Franz Schubert: Divertissement a la hongroise, Op. 54, D. 818 – I. Andante (Pavel Kolesnikov, piano; Samson Tsoy, piano)
This is nicely demonstrated in the Divertissement à la Hongroise, a work composed in 1824, which opens with a simple, plaintive folksy melody. Initially introspective, the music shifts into more cheerful, sprightly territory, yet the chiarascuro of the minor and major keys is ever present in what is essential a rondo movement. The second movement is more upbeat, a foot-tapping Hungarian-style march, with a syncopated accompaniment. The off-beat syncopation, characteristic of Hungarian music, is heard to even greater effect in the final movement, where Schubert repurposes the theme from his Hungarian melody D. 817, and takes it to new places, with flourishes and even an effect suggesting the Turkish pedal from a Schubert-era fortepiano, which adds a pleasing “tinkle” in the upper register and emphasises the more buoyant nature of this music.
Leonid Arkad’yevich Desyatnikov: Trompe-l’œil (Pavel Kolesnikov, piano; Samson Tsoy, piano)
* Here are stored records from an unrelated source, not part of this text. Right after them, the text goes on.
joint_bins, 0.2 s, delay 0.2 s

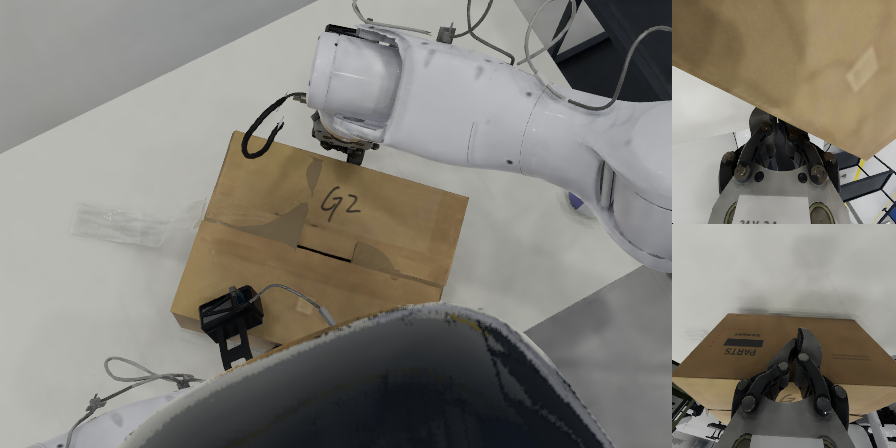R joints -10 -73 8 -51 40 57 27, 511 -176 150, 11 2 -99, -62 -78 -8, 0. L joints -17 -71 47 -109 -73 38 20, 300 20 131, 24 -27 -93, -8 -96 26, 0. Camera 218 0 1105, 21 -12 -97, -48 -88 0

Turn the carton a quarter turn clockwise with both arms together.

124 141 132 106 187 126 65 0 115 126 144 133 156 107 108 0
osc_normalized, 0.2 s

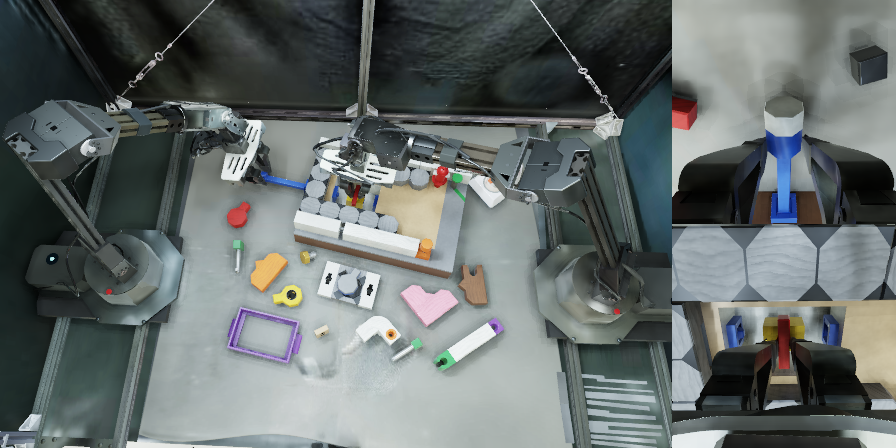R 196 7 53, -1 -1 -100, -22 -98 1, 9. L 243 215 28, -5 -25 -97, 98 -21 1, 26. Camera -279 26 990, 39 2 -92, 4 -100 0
Trompe-l’oeil by Leonid Desyatnikov sits between the Divertissement and the Fantasie. A large-scale work of some 20 minutes, it is replete with echoes of the D940 – recognisable fragments of melody or rhythmic quotations. It feels more a palimpsest than an echo, as if the composer has scratched away at a much-written-over manuscript to reveal the Fantasie beneath. It will not be to everyone’s taste (it wasn’t to mine, and it felt like an intrusion between the Schubert pieces), yet it’s an interesting piece which reflects the structure and shifting colours and energies of Schubert’s piece, including a fugal section near the end.
Franz Schubert: Fantasie in F Minor, Op. 103, D. 940 – Allegro molto moderato (Pavel Kolesnikov, piano; Samson Tsoy, piano)
It is in the Fantasie in F minor, D940, where the contrasting musical personalities of these two pianists join to create a performance of deep intimacy and introspection offset by dramatic declamation and vivid colour. In the liner notes, the pianists observe “we think that it’s important to distance ourselves from idealising the Fantasy as a perfect, smoothly rounded and amenable piece.” And so while the general landscape of their interpretation is fluid, lyrical and sensitively sculpted, it has its rough edges too. It’s magical Schubert-playing that will stop you in your tracks.
Overall, the playing is beautifully balanced, which speaks of a long-standing creative partnership – these are pianists who know one another well, and understand each other’s particular quirks and sensibilities.